Quase todas as semanas ouvimos ou lemos conselhos e sugestões a propósito da construção de um relacionamento feliz. A existência de tantas publicações sobre o assunto mostra bem a importância que as relações amorosas têm na nossa vida, no nosso bem-estar. Mas o que é que a ciência nos diz? Quais são, de facto, os “ingredientes” para que uma relação dê certo?

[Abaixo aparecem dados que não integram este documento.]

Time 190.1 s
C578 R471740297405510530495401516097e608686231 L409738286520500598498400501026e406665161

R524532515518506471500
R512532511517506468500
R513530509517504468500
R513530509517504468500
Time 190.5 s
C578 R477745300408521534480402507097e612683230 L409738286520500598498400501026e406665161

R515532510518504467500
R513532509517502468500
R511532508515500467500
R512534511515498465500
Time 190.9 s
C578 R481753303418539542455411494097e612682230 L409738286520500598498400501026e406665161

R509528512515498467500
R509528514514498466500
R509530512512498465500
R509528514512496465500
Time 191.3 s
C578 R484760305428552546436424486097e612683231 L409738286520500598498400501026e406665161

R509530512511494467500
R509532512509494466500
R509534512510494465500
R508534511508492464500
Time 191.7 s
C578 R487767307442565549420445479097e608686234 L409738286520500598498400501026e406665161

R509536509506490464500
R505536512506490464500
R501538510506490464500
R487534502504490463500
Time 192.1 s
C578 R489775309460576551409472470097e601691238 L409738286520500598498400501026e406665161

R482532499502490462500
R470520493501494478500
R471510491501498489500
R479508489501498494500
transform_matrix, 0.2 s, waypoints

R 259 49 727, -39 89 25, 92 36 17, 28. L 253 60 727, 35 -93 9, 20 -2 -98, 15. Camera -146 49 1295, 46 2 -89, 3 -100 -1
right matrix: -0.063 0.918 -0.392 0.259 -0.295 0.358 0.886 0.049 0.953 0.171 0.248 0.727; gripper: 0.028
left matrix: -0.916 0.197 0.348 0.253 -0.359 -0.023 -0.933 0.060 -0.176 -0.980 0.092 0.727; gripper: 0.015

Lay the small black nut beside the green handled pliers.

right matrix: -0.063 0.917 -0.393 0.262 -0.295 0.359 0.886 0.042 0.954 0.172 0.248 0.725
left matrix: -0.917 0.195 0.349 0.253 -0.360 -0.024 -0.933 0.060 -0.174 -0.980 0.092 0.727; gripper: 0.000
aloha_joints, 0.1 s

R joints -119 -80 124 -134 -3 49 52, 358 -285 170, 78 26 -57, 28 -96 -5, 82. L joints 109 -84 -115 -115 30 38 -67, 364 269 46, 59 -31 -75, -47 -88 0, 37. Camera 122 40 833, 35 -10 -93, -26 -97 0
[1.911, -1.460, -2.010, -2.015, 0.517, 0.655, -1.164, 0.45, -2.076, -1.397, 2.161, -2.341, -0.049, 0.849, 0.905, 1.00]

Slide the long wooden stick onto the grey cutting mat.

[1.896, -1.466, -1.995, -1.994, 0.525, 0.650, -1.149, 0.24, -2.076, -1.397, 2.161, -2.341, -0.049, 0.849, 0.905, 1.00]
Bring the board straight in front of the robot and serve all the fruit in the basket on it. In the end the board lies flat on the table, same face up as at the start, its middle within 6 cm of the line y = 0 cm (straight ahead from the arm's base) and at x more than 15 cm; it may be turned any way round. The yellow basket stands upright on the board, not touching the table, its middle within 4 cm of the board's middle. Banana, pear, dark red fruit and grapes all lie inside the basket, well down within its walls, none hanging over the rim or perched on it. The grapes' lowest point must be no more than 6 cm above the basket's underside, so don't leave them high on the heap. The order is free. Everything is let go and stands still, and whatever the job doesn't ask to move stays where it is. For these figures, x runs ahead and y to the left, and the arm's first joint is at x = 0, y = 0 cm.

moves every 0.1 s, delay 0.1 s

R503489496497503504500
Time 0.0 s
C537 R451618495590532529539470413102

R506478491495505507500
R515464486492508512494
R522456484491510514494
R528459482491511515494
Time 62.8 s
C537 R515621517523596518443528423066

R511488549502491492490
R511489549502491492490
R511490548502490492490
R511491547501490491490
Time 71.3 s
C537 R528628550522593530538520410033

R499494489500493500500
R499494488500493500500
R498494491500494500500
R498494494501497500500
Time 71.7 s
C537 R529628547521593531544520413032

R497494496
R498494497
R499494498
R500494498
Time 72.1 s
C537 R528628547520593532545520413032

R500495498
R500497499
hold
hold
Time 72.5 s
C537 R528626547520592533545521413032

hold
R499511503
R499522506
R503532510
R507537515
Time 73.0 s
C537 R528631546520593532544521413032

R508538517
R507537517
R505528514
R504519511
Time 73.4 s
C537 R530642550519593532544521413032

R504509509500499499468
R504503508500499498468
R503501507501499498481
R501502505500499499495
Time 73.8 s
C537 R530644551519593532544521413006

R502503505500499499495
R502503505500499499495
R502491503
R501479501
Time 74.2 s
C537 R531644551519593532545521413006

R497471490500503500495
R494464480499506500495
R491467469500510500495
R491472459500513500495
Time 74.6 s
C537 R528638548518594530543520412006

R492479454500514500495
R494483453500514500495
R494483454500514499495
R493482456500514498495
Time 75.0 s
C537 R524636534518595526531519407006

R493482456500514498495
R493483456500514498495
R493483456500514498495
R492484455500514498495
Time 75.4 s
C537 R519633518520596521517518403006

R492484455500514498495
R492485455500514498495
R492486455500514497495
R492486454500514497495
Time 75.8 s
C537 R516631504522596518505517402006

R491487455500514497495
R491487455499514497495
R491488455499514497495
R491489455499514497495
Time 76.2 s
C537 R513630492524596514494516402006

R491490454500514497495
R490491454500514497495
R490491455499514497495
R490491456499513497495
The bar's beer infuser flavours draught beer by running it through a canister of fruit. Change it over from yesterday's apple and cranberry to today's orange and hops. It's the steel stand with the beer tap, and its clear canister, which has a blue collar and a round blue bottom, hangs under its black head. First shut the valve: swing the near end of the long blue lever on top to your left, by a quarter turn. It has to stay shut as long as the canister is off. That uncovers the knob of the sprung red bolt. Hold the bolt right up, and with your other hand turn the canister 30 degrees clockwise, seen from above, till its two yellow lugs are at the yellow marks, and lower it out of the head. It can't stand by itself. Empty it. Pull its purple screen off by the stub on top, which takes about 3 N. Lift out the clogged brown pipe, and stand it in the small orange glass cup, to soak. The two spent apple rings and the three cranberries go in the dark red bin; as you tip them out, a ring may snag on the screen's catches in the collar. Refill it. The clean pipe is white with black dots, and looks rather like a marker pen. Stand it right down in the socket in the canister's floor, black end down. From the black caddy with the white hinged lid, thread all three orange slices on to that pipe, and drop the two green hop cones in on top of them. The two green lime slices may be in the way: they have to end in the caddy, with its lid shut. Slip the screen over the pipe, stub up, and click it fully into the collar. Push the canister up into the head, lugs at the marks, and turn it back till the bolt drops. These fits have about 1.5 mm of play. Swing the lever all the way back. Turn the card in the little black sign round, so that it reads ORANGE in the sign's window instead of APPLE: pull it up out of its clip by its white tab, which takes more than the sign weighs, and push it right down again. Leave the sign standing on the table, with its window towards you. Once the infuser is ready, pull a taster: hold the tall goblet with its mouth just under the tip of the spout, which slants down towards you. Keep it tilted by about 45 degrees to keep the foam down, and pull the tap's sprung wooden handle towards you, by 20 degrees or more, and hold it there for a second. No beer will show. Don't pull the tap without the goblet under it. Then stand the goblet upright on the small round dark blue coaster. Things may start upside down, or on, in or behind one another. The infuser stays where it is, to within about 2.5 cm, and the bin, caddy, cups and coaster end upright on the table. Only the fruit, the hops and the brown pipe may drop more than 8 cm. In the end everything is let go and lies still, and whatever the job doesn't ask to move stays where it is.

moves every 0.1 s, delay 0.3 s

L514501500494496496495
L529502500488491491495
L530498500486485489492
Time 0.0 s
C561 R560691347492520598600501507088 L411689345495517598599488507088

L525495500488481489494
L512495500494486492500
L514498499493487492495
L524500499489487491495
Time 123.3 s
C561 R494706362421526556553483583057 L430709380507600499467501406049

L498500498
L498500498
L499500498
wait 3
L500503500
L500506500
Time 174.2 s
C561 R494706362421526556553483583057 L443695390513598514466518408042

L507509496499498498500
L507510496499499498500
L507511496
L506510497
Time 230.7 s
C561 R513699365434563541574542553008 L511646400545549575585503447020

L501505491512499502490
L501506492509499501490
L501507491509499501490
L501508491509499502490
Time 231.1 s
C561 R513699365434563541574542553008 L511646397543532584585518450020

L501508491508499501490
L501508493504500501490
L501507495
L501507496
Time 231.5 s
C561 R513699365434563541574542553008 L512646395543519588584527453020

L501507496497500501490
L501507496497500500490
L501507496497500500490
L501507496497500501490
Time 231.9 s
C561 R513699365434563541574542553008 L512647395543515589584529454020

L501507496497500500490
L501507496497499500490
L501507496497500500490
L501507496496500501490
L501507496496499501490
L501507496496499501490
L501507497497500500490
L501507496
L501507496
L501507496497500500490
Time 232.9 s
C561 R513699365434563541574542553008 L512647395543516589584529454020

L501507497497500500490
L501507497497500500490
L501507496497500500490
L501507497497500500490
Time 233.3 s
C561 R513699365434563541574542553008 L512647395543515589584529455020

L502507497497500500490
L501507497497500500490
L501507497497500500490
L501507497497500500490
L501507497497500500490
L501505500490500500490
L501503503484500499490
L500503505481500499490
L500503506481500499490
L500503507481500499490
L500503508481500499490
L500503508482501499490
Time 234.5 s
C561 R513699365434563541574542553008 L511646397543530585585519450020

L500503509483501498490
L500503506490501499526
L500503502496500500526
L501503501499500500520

Se tentarmos seguir à risca todas as recomendações que são partilhadas por especialistas da área, pelos nossos familiares e amigos mais experientes e pela literatura existente, o mais provável é que nos sintamos baralhados. Olhamos para um lado e há alguém a quem reconhecemos experiência e credibilidade que nos diz que é importante que sejamos absolutamente honestos com o(a) nosso(a) companheiro(a) porque só assim teremos uma relação íntima e segura; olhamos para o outro e há alguém que detém o título de especialista em terapia de casal e terapia sexual que nos aconselha a manter o mistério e a individualidade em nome da vivacidade da relação. Em que ficamos? Entregamo-nos por completo e partilhamos todas as nossas vulnerabilidades ou guardamos algumas coisas para nós? Falamos abertamente sobre tudo o que sentimos ou isso pode comprometer o erotismo e o desejo? Investimos numa relação de maneira a que a base de tudo seja uma profunda amizade ou rejeitamos qualquer hipótese de olhar para a pessoa por quem apaixonamos como o(a) nosso(a) melhor amigo?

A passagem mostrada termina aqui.